Of course, Digichive Philippines sued the Miaa in a court in—of all places—its home court in San Juan. San Juan Regional Trial Court Judge Leonie Janolo Jr. issued the TRO that Digichive Philippines requested.
In effect, the San Juan court TRO stopped Miaa from awarding the contract to the highest bidder. The plan of Honrado for Naia to earn much more from its advertising spaces was thus put on hold—indefinitely.
In short, more delay!
The Miaa reportedly estimated that, because of the TRO, it would fail to increase its advertising revenues, foregoing monthly income of about P11 million, which surely could help finance facility upgrades at the terminals.
There—Miaa still cannot escape the leading cause of delay in airport projects in the land: the use of legal and judicial maneuvers.
Look, the newest terminal at the Manila airport, the Naia 3, is still entangled in legal knots, now already 20 years in the running.
The Naia 3 project took its origin back in 1992, during the time of Kuya Eddie, aka former President Fidel Ramos, who decided to assemble the country’s richest Chinese Filipinos, called taipans, to purse the project together.
For five long years, from 1992 to 1997, court cases stalled the project, as the company of the rich taipans, called Asia’s Emerging Dragon Corp., or AEDC, battled for control of the project against a little known entity called Piatco.
Finally the project started in 1997, with Piatco partnering with German firm Fraport. The construction took more than five long years, at a huge cost of more than $800 million.

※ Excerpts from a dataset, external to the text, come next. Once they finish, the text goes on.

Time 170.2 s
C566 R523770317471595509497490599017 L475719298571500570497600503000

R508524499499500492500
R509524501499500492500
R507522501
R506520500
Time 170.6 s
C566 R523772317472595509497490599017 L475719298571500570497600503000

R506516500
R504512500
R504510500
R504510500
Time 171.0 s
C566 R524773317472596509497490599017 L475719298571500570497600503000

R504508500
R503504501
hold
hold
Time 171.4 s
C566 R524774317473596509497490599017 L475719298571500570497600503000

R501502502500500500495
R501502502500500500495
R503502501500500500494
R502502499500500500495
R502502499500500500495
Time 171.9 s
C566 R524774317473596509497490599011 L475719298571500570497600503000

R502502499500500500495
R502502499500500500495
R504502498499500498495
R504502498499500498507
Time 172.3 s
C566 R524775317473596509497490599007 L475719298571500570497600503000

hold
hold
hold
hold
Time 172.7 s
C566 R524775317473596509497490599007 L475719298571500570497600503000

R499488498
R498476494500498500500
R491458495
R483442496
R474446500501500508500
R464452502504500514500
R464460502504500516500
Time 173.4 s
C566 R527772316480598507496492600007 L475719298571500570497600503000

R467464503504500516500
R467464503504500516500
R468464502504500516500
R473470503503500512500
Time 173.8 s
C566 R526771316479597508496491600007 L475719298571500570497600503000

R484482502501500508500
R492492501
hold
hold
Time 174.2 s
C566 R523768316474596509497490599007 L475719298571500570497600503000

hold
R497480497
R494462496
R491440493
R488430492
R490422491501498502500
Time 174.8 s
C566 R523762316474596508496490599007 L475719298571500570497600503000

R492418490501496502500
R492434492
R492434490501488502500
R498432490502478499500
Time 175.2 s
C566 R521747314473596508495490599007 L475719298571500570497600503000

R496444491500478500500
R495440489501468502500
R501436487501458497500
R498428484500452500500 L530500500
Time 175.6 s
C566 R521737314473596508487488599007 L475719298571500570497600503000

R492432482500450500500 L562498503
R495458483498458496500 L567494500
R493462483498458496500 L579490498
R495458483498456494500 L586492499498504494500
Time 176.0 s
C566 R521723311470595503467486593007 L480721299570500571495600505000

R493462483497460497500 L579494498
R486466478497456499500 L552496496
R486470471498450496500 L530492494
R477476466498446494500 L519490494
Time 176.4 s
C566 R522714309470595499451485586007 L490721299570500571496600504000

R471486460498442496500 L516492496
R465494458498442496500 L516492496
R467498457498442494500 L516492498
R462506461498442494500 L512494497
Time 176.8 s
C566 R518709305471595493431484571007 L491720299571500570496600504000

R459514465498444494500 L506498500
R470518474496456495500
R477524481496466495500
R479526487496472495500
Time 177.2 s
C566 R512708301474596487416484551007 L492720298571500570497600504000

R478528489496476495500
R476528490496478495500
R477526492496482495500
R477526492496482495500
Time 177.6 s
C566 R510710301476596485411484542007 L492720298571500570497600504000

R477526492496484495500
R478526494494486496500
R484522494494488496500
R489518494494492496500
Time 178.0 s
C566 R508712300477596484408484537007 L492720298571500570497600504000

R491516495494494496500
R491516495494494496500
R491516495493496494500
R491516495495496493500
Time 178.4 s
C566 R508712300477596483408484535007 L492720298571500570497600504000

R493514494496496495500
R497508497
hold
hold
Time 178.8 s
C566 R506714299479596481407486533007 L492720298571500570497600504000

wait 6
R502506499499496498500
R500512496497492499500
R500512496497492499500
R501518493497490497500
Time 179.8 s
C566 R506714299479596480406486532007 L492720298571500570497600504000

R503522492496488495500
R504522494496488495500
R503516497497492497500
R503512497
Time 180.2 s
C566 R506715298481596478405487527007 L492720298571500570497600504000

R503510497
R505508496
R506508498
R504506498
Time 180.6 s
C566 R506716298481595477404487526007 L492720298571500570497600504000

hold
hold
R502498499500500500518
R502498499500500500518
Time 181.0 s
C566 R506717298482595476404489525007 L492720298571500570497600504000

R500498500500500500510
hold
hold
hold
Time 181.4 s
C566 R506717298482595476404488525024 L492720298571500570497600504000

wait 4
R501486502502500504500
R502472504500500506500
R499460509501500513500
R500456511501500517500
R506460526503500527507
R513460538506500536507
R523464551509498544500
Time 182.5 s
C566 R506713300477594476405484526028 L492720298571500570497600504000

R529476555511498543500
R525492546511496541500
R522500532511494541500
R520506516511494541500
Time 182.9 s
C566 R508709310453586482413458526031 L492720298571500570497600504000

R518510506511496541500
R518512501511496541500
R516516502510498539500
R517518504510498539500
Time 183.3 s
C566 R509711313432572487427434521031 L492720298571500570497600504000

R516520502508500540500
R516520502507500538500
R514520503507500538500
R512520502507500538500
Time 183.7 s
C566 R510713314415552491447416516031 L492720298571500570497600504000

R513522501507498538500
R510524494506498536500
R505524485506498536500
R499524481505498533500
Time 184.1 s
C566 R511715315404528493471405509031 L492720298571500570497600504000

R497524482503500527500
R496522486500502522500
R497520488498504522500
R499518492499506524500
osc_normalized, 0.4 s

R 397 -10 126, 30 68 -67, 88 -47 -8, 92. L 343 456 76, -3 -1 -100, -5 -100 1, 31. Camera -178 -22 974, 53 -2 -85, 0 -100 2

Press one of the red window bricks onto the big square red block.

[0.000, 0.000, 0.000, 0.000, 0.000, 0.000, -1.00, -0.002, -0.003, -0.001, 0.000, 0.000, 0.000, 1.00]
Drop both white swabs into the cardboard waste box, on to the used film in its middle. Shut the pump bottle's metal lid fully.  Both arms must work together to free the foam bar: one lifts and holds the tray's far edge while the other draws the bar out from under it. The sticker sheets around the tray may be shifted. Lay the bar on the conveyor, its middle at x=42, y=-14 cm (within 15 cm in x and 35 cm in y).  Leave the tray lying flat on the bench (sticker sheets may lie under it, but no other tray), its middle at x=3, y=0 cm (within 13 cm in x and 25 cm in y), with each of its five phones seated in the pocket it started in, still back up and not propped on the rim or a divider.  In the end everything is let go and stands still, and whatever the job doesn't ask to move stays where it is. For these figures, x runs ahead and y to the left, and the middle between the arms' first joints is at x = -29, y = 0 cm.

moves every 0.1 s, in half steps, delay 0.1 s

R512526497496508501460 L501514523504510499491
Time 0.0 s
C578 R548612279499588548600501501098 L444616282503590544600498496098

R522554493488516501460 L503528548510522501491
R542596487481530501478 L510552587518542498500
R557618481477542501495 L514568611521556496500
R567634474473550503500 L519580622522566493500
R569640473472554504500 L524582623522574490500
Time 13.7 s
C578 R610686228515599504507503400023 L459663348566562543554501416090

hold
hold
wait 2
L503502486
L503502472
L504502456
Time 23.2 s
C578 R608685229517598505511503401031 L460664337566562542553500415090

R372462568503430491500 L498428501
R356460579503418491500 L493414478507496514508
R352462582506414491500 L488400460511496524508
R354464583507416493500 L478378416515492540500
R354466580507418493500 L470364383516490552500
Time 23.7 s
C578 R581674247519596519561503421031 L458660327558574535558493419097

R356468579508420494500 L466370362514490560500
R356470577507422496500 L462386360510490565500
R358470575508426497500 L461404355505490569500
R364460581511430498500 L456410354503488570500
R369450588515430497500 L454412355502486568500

The Naia 3 project got embroiled in more court cases between the BOT project, i.e. Piatco-Fraport, and the government under the administrations of the man named Band—Wrist Band—and Gloriaetta.
Up to today, the Aquino (Part II) administration has yet to complete the Naia 3 project. From what I heard, the crucial computer system at the Naia 3 has yet to be installed, so that most airlines hesitate to use the terminal.
Only three airlines are using it, namely, Cebu Pacific (owned by the group of taipan John Gokongwei), Airphil Express (a company of the national flag-carrier Philippine Airlines), and the only foreign firm All Nippon Airways.
There—NAIA 3 has been delayed, now some 20 years in the making, and still counting. Story of our lives, I guess!